3 thoughts on “Providers told to act now to address concerns

  1. The sector faces many challenges beyond COVID going forward.
    This requires building resilience in the system and the ability to adapt.
    Technology and innovation has an important role in enabling this, so we need to ensure the industry has the capability to implement the relevant change by the effective use of technology.
    To do that means we need to develop the digital maturity of the sector to enable it to utilise new technologies and solutions as they become available.
    That is what the ACIITC is there for.

  2. I agree that the pandemic, among other pressures, invites aged care providers to look at short and long term care issues. The way we construct care is problematic. I struggle with the concept of ‘home’ in a residential facility but that is in fact the person’s home albeit with a nursing/medical focus. I agree that relationships are central to care but this is often denigrated particularly in care facilities where the focus is on tasks. I repeatedly make the point about counselling as service of change. People usually at the end of life don’t need to see a psychologist but a counsellor who can listen to them and possibly, make sense of their lived experience. Counselling is a relationship-based service. Maybe the gendering of counsellors is reason to devalue the service, as it continuously does to a highly gendered workforce at the lowest level of care.
    The point is that without people (typically women) performing care, one can’t have a service. Not recognising that in the most explicit way and responding to the problem is a sectoral issue.

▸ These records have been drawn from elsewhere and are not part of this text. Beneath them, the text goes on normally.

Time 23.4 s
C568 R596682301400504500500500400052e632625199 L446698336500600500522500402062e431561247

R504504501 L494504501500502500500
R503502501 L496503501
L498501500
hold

  3. We constantly hear providers stating that the Government needs to allocate more funding for Aged Care especially in the RACF space and yet LASA etc refuse to agree to transparency as to where the taxpayers’ money is going. Most private providers post a profit, it’s the NFPs that struggle. How can any provider post profits then ask the taxpayers for more money? How can they post profits when the level of care is classed as neglectful. Also, as the main lobby body, isn’t it neglectful to ask for more money instead of proving to all Australians that the $ amount per person is not sufficient to provide an acceptable level of care? Why aren’t LASA and other lobbyists for Aged Care pointing out to the Government that by not giving appropriate $ amount per person the Government is failing drastically in its duty of care? For example if the cost of feeding one resident per day is $12 but the funding allows for $6 per day, does that mean the resident goes hungry or suffers malnourishment? LASA and other lobbyists do not lobby for appropriate care, they lobby for profit, that’s why a Royal Commission had to be called. Aged Care is a health issue, it’s not a business and never should have been put into the hands of private providers, it amounts to little more than human trafficking. How can there be a successful investment when this ‘business’ is reliant on taxpayer money? That’s a pretty precarious business model.